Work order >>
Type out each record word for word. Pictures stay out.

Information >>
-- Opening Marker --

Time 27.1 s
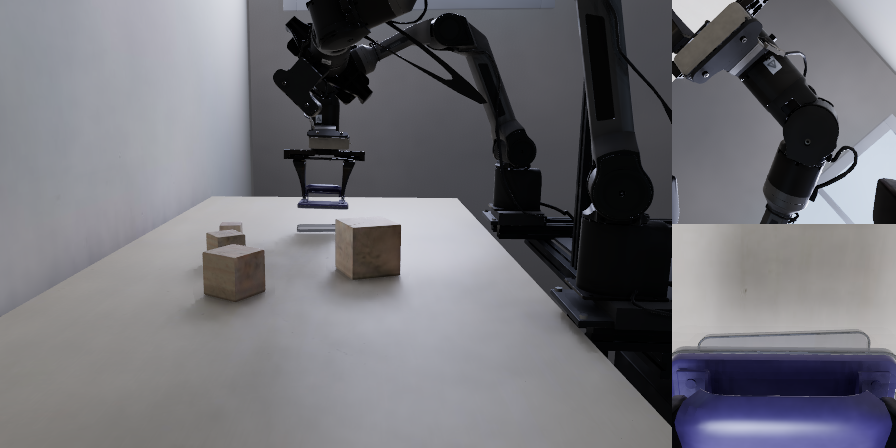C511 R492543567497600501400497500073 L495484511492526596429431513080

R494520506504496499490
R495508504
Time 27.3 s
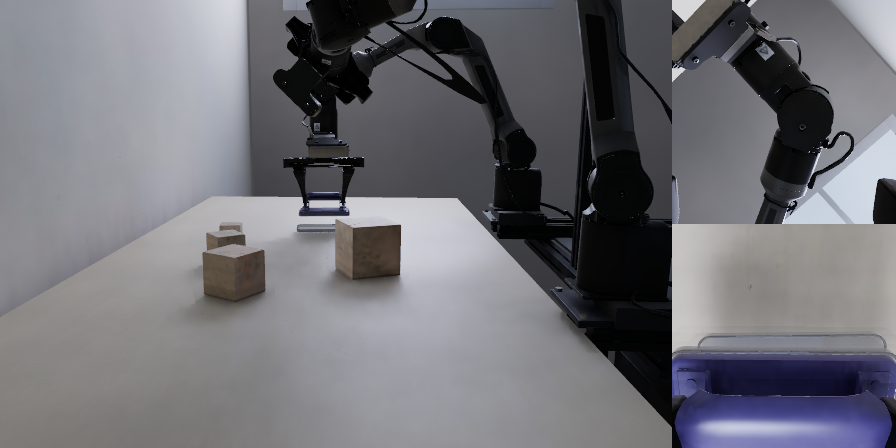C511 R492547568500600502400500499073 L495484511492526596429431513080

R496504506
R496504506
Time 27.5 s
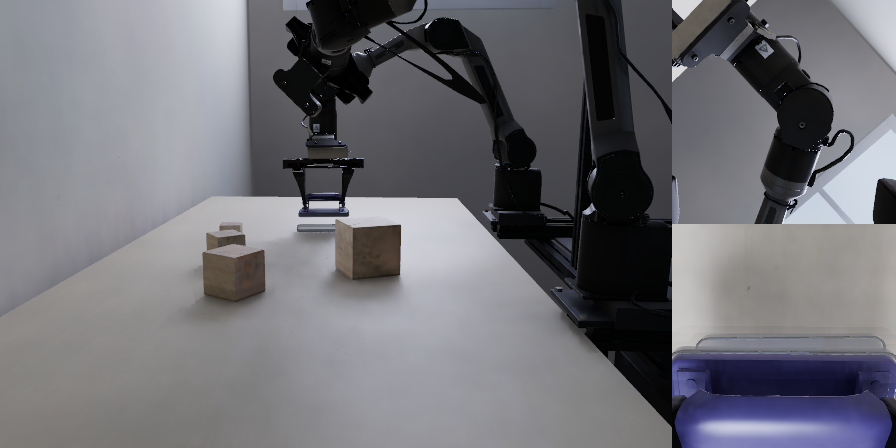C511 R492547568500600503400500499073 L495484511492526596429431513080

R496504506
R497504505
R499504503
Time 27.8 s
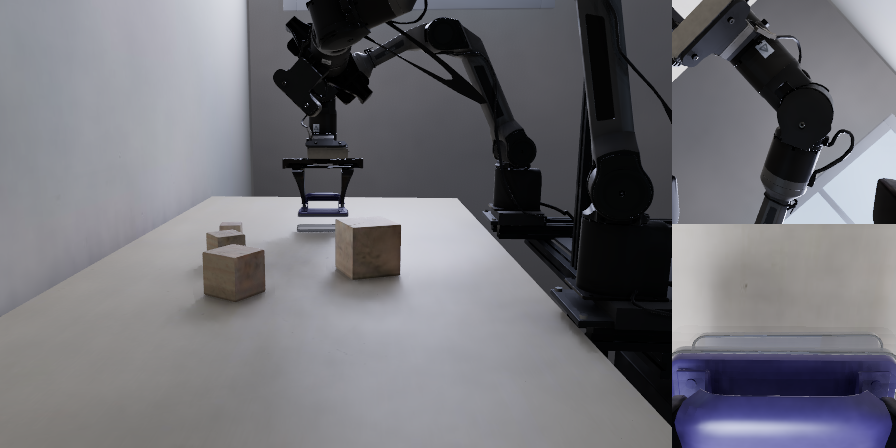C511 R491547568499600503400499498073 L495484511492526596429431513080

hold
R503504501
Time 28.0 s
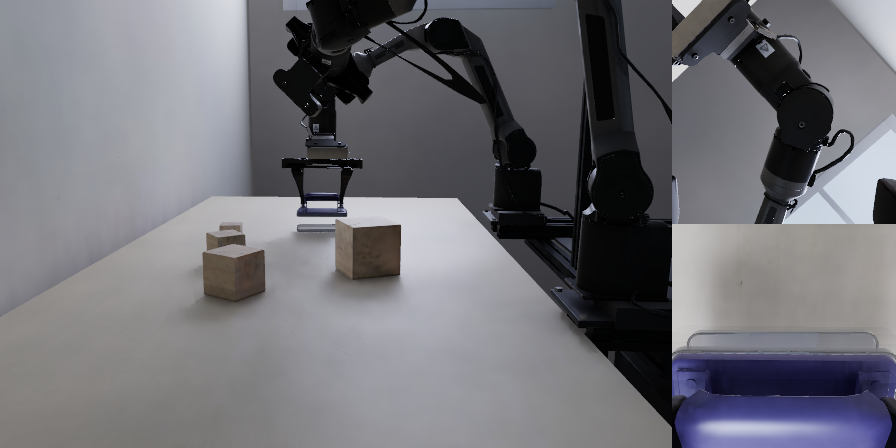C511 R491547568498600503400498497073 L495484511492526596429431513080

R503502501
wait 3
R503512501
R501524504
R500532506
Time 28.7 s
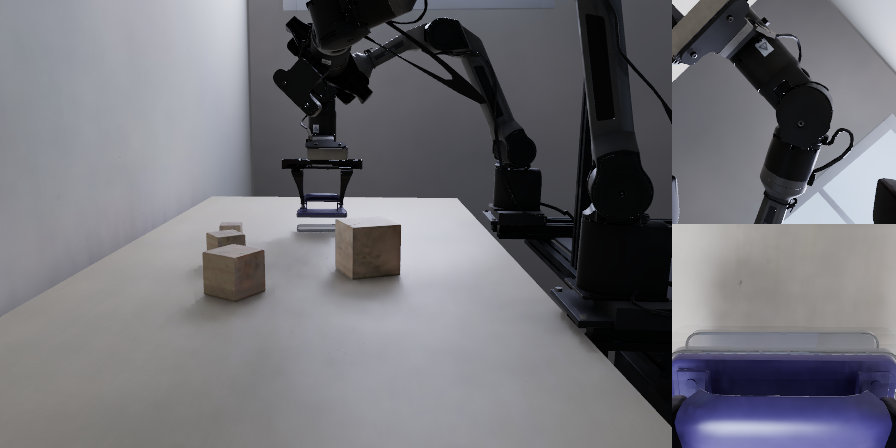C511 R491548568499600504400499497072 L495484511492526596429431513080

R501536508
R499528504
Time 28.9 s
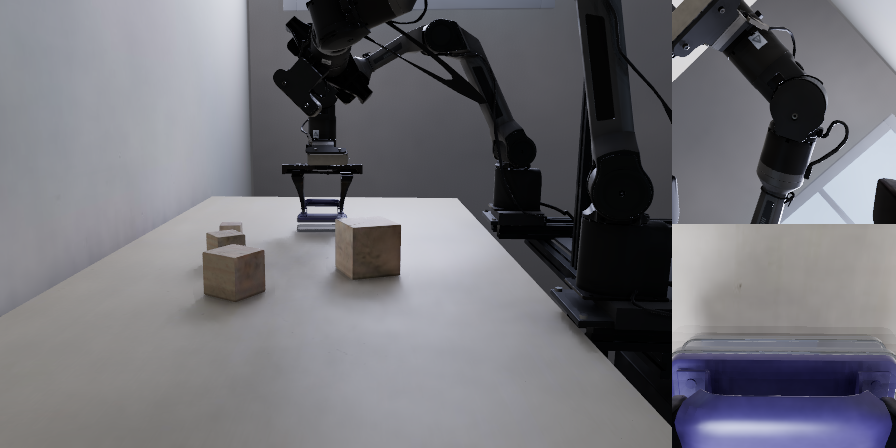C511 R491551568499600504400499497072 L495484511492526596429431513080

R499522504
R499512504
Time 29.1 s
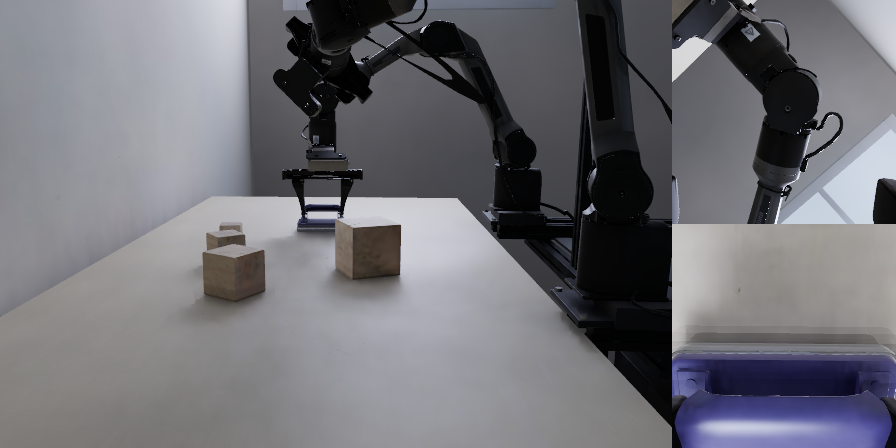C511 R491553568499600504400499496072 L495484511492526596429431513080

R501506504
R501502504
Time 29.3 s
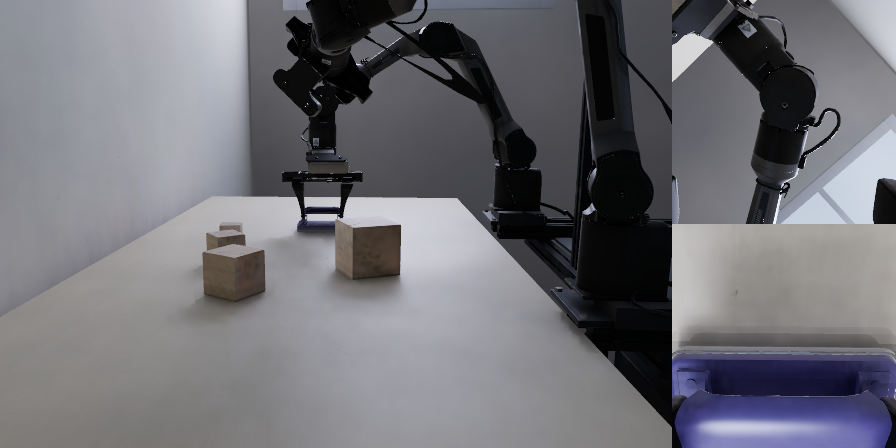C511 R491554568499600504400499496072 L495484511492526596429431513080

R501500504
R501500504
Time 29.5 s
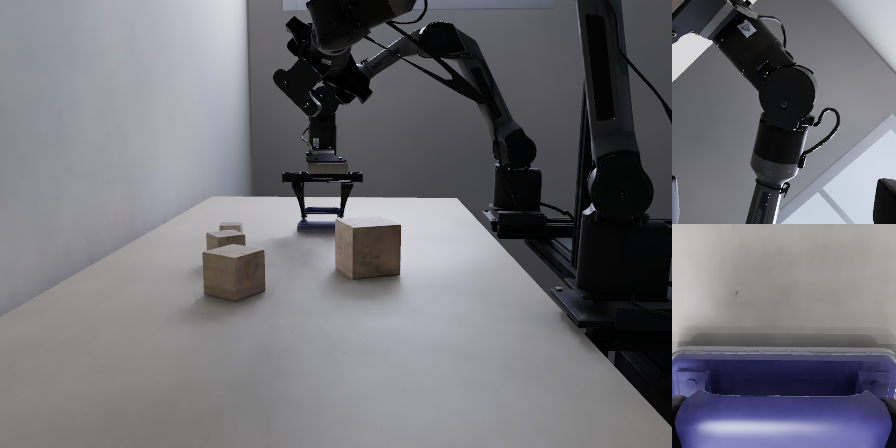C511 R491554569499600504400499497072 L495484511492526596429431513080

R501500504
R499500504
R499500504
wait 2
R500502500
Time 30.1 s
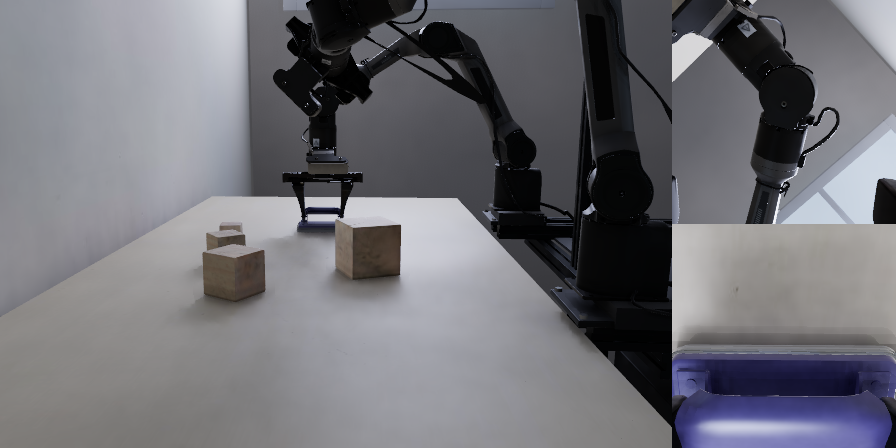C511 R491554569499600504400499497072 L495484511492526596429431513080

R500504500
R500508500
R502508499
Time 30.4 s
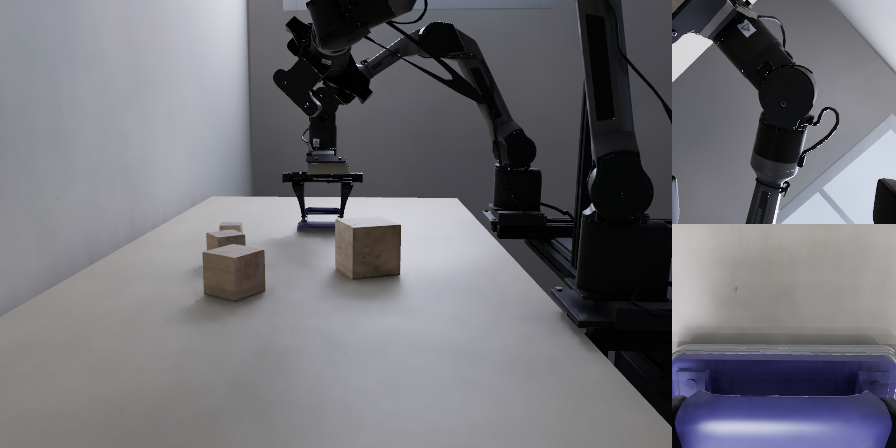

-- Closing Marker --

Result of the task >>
Time 27.1 s
C511 R492543567497600501400497500073 L495484511492526596429431513080

R494520506504496499490
R495508504
Time 27.3 s
C511 R492547568500600502400500499073 L495484511492526596429431513080

R496504506
R496504506
Time 27.5 s
C511 R492547568500600503400500499073 L495484511492526596429431513080

R496504506
R497504505
R499504503
Time 27.8 s
C511 R491547568499600503400499498073 L495484511492526596429431513080

hold
R503504501
Time 28.0 s
C511 R491547568498600503400498497073 L495484511492526596429431513080

R503502501
wait 3
R503512501
R501524504
R500532506
Time 28.7 s
C511 R491548568499600504400499497072 L495484511492526596429431513080

R501536508
R499528504
Time 28.9 s
C511 R491551568499600504400499497072 L495484511492526596429431513080

R499522504
R499512504
Time 29.1 s
C511 R491553568499600504400499496072 L495484511492526596429431513080

R501506504
R501502504
Time 29.3 s
C511 R491554568499600504400499496072 L495484511492526596429431513080

R501500504
R501500504
Time 29.5 s
C511 R491554569499600504400499497072 L495484511492526596429431513080

R501500504
R499500504
R499500504
wait 2
R500502500
Time 30.1 s
C511 R491554569499600504400499497072 L495484511492526596429431513080

R500504500
R500508500
R502508499
Time 30.4 s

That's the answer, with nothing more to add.